Özgüven Dediğin

Hayat koşulları gereği bir o yana bir bu yana savruluyoruz. Çeşitli engellerle, zorluklarla, sıkıntılarla mücadele ettiğimiz gibi sevinç, korku, huzur, mutluluk gibi hisleri tadıyoruz. Bu uzun yolda karakterimizin, seciyemizin getirisi olan duruşumuzla gidişatımız kah kolaylaştırıp kah zorlaştırıyoruz. Ve bu yolda varlığımızı, benliğimizi çevremizde yaşayan bütün insanlara fark ettirmek isteriz. Çünkü  farkındalık bir ihtiyaçtır, hayatı kolaylaştırıp yükleri ve gönülleri paylaştırdığı gibi acılara ve sevinçlere de hemdem olur. Peki bu farkındalık nasıl kazanılabilir?

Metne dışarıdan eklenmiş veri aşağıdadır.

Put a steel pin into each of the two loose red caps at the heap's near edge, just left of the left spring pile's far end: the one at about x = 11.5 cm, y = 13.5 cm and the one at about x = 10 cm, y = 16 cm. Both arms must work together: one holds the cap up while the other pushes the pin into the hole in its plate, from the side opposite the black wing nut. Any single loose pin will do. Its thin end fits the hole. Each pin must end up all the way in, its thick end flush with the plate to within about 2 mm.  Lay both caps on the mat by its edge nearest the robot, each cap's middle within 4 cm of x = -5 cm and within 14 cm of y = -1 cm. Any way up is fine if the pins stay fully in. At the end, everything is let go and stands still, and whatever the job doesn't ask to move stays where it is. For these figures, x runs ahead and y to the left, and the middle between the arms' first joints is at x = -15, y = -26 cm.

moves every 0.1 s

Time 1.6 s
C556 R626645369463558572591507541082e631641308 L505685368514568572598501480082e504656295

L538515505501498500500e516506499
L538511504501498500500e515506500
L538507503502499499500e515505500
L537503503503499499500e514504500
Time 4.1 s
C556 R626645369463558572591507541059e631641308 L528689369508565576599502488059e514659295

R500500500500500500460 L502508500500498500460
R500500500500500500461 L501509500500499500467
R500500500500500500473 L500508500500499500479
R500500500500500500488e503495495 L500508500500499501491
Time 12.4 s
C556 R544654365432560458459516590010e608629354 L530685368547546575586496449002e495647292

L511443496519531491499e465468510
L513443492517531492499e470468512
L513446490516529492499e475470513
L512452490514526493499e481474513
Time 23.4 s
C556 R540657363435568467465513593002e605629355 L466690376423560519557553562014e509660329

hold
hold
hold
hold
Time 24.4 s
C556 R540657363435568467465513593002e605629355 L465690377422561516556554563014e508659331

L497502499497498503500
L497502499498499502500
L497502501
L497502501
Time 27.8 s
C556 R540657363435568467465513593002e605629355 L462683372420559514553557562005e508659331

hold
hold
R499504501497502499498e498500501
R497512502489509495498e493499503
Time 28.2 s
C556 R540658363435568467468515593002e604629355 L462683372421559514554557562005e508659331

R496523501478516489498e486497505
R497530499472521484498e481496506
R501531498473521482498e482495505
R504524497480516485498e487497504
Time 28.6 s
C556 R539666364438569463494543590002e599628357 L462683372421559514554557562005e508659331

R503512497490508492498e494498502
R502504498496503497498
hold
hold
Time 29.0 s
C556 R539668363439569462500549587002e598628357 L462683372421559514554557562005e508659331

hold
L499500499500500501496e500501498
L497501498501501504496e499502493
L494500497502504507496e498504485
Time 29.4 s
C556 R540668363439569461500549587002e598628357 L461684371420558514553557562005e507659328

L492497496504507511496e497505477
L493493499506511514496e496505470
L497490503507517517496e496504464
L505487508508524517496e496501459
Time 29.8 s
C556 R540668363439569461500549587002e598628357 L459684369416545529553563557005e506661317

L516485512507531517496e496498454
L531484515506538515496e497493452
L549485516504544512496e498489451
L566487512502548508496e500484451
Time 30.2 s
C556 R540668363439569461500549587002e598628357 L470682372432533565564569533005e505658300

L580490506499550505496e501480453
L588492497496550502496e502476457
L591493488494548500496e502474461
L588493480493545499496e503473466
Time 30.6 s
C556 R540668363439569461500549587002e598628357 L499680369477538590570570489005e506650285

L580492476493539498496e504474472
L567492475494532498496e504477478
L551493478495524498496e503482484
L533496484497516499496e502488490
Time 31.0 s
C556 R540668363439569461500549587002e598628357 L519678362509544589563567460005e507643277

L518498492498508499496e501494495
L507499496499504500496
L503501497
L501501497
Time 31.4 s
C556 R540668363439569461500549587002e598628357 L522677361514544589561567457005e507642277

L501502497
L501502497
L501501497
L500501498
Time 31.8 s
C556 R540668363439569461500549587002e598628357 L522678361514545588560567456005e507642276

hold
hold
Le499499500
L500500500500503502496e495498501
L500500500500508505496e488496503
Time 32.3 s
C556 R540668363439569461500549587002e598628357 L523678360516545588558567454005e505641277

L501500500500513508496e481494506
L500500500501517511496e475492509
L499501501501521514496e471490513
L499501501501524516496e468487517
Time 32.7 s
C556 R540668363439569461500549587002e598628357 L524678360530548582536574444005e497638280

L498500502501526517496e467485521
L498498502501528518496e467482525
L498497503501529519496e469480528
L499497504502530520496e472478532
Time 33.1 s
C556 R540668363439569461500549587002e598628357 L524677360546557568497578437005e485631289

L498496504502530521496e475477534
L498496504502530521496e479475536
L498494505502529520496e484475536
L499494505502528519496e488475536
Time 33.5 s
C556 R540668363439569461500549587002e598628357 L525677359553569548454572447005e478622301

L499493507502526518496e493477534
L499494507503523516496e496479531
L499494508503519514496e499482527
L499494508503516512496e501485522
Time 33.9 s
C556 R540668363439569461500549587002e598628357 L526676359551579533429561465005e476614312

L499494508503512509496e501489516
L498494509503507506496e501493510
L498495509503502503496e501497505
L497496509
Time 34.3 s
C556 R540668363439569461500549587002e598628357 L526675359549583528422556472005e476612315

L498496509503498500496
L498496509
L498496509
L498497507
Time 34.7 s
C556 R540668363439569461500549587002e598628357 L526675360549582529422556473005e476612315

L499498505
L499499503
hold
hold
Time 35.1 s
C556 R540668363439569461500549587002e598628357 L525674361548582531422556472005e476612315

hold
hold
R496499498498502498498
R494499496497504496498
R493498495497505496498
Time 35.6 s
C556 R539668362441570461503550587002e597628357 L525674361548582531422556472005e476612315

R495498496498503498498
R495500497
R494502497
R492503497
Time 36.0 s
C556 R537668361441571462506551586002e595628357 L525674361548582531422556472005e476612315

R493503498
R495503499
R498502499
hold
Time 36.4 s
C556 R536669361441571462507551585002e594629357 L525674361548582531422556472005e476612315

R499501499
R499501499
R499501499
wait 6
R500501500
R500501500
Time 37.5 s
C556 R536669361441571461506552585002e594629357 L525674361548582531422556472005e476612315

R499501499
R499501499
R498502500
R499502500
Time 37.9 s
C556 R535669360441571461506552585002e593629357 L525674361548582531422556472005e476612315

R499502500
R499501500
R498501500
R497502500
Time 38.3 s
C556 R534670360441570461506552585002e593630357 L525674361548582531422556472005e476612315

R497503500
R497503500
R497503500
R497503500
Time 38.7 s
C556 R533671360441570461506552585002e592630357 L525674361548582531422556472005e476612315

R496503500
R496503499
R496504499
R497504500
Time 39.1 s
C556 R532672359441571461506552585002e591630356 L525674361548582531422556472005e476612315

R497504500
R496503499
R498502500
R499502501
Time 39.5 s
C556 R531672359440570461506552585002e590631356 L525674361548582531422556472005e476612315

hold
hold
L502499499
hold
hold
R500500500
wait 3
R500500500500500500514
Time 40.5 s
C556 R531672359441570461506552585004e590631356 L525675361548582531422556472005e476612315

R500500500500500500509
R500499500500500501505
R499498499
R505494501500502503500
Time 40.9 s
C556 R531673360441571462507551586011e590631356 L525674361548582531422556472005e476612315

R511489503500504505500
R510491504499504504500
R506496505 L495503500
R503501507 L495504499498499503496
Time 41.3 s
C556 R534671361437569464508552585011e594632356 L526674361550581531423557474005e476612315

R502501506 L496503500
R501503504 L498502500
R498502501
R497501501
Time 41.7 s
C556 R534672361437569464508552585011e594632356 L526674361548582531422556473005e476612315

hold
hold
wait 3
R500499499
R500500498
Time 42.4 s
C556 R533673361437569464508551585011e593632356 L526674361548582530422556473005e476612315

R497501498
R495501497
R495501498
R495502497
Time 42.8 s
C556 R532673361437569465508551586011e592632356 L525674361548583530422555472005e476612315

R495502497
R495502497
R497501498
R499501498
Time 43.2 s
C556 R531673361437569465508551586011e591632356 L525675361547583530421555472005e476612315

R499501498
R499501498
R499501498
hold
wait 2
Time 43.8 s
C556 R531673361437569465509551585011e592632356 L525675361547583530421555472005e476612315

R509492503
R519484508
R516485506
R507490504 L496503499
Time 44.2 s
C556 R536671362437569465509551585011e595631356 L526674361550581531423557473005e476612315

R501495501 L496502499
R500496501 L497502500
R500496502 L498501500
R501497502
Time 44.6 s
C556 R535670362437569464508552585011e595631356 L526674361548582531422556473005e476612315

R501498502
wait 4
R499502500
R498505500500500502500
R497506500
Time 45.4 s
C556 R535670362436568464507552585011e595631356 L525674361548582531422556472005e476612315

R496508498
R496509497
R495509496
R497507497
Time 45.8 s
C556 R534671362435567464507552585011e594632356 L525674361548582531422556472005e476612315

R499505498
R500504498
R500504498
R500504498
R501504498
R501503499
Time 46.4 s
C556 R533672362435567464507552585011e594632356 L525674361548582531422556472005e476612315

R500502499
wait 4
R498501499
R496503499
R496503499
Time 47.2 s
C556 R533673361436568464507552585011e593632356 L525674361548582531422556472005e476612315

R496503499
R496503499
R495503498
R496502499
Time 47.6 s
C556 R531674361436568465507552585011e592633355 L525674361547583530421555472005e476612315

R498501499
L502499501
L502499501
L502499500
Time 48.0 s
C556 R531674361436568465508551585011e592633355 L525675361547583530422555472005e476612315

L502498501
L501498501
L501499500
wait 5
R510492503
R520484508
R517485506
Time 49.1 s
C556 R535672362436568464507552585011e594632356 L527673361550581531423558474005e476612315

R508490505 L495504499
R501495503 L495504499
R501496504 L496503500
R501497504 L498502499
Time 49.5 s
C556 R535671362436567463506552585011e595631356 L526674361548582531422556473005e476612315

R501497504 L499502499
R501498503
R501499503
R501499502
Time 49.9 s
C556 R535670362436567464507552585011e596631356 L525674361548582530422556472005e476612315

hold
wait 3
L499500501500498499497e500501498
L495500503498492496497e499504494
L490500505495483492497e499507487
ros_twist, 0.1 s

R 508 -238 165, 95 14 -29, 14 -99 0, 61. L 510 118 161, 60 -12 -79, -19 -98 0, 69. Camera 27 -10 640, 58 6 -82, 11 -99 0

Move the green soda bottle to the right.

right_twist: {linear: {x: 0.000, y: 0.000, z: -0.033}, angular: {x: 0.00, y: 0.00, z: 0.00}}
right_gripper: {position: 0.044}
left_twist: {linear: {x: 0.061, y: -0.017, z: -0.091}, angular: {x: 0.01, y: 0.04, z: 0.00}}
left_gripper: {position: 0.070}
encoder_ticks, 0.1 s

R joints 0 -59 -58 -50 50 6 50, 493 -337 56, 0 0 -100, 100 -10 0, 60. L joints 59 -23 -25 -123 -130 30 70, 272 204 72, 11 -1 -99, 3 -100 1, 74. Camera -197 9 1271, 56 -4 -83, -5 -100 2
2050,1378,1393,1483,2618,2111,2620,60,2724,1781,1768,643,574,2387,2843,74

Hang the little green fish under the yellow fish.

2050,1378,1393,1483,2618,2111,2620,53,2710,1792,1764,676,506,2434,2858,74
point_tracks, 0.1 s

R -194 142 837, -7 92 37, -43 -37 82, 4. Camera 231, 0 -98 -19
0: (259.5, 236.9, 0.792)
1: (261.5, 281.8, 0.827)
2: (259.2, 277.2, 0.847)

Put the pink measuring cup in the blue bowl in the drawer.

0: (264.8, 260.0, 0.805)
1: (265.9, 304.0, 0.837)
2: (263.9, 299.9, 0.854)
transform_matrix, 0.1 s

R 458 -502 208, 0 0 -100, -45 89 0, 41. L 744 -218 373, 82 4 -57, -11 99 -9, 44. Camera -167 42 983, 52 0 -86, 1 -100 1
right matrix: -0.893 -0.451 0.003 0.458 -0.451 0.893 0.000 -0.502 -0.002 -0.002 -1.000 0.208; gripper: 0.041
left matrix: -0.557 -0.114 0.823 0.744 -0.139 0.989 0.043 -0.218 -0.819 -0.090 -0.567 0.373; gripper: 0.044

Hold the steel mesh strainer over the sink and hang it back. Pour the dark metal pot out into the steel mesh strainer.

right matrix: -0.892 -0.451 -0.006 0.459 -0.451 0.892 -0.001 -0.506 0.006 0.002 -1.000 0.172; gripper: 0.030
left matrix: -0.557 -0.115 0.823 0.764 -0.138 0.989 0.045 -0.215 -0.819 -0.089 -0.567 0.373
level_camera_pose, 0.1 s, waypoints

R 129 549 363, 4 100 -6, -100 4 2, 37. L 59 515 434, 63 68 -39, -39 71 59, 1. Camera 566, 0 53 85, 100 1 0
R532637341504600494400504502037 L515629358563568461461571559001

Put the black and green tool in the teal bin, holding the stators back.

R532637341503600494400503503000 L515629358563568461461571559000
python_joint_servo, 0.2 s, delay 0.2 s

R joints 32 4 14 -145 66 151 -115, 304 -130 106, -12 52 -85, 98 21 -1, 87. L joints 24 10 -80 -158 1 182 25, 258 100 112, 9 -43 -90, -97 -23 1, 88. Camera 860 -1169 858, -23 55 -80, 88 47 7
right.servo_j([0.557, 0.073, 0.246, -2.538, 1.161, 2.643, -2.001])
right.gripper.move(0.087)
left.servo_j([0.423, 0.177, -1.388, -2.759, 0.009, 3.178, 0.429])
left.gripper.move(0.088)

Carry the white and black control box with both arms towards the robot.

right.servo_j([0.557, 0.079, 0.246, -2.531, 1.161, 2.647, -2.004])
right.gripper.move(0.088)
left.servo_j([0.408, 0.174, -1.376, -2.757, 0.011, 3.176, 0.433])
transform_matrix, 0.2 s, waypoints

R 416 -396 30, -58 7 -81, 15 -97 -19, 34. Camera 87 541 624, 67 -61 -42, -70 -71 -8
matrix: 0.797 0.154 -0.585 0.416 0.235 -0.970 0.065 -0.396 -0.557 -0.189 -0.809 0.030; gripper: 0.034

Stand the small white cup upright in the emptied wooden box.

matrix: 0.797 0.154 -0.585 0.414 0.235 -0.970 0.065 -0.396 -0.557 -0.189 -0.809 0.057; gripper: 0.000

Benlik ve bütünlük kavramı kişiye özgü olup insanlarda ve toplumda bir değer kazanırsa bu hakkı verilmiş bir özgüvenin ve emeğin sonucu olur.  Özgüven kazanılması zor, kazanıldığında ise toplumda bireyin göze çarpmasına aracı olan bir davranış türüdür. Ve çocukluktan itibaren aşılanması gereken bir davranıştır. Dönüp baktığımızda yine çocuğa odaklanmış oluyoruz. Çünkü ağaç yaşken eğiliyor ve bazı davranışların zamanında kazanılması gerekiyor. Özgüven de bunların en önemlisi. Çocuğa dozunda ve doğru yaşta peki özgüven nasıl aşılanır? Tabii ki ailenin çocuğun ilgi duyduğu aktivitelere seçme hakkı sunup yeteneğini gördüğü eylemlere şans verip çocukla aynı heyecanı yaşayarak öğrenme sürecine eşlik ederek. Bunlarla beraber çocuğa soru sormalı aile. Onlar zaten meraklı zihinlerine cevaplar ararken siz de ona sorular sorup fikir üretmesine destek olursanız konuşmayı, düşünmeyi bilen ve kendini ifade edebilen evlatlar yetiştirmiş olursunuz. Geçiştirmek, ertelemek insanoğlunun işine gelir. Hele ki bir çocuğun cevaplar aradığı sorulara karşı. Sevgili ebeveynler çocuklarımızın özgüven tohumları attığı yaşlarda topraklarını kuru bırakırsak ilerde meyve veremedikleri gibi yeşeremeyecekler de. Bu yüzden tane tane anlatıp pür dikkatle evlatlarımızı dinleyip onlara fikir üretme ve beyin fırtınası yapma şansı tanıyıp özgüven oluşumu ve gelişimine en büyük desteği sağlayalım. Çünkü ülkemizin üretmeye ihtiyacı var, konuşabilen gençlere ihtiyacı var.